At this time, if a microcomputer for high-speed processing is used as the arithmetic control circuit 9, the spectrum analysis can be performed at a higher speed.

Further, in the present invention, since the spectrum analysis by the maximum entropy method is performed by the arithmetic processing in the arithmetic control circuit 9, there is no need for any component for performing the channel scanning at the time of the spectrum analysis as in the related art. The overall configuration is simplified.

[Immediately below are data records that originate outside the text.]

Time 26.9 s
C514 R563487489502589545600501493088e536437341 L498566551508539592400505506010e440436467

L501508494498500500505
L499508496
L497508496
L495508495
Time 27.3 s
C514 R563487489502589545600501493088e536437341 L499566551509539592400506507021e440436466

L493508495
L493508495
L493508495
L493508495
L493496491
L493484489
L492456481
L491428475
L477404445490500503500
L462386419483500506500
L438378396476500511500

Effects As described above, in the FM radar device according to the present invention, the transmission signal obtained by frequency-modulating the signal of the fundamental frequency according to the modulation signal and the reception signal by the reflected wave from the target are mixed,
When the distance between the target and the target is determined from the frequency of the signal according to the frequency difference between the transmitted and received signals, the signal obtained by mixing the transmitted signal and the received signal is determined using the maximum entropy method. The spectrum is analyzed while dividing the channels according to the frequency, and the distance between the target and the target is determined in accordance with the high-level data channel from the plurality of spectrum-analyzed channel data. In this case, in particular, in the present invention, a plurality of channels subjected to spectrum analysis are numbered, and a channel number Nx (Nx = 1, 2, 3,,) of data in a high level state from among the plurality of channel data. …) And the maximum measuring distance Lm
From the total number of channels n subjected to the spectrum analysis, the distance Lx between the target and the target is calculated as Lx = Lm × Nx / n. This has an excellent advantage that the distance to the target can be measured at a high speed.

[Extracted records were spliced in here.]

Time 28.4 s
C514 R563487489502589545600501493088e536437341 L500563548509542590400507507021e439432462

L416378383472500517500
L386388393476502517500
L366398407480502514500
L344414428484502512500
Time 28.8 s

[Brief description of the drawings]

FIG. 1 is a block diagram showing an embodiment of an FM radar apparatus according to the present invention, FIG. 2 is a characteristic diagram of transmission and reception signals in the FM radar apparatus, and FIG. FIG. 4 is a characteristic diagram showing a signal of the reception frequency fr proportional to the distance and a channel subjected to spectrum analysis, respectively.
FIG. 1 is a block diagram showing a conventional FM-CW radar apparatus based on spectrum analysis. 1 ... frequency modulation section, 2 ... modulation signal generation circuit, 3 ...
Oscillator, 4 ... Power divider, 5 ... Circulator, 6
... mixer, 7 ... amplifier, 8 ... A / D converter, 9 ...
… Calculation control circuit

Claims (1)

(57) [Claims] 1. A signal according to a frequency difference between a transmission signal and a reception signal obtained by mixing a transmission signal obtained by frequency-modulating a signal of a fundamental frequency in accordance with a modulation signal and a reception signal by a reflected wave from a target. In the FM radar system that obtains the distance between the target and the target from the frequency of the signal, the signal obtained by mixing the transmission signal and the reception signal is divided into channels according to the frequency using the maximum entropy method. A means for performing spectrum analysis and a means for obtaining a distance from a target according to a channel of data at a high level among a plurality of channel data subjected to spectrum analysis are provided. Numbering is performed to select the channel of the data that is in the high level state from among the multiple channel data. Number Nx (Nx = 1,2,3, ...) out comparatively and from the maximum measurement distance Lm and spectrum analysis is the total number of channels n was, the distance Lx between the target, Lx = Lm × / Nx /
An FM radar device characterized in that it is obtained as n.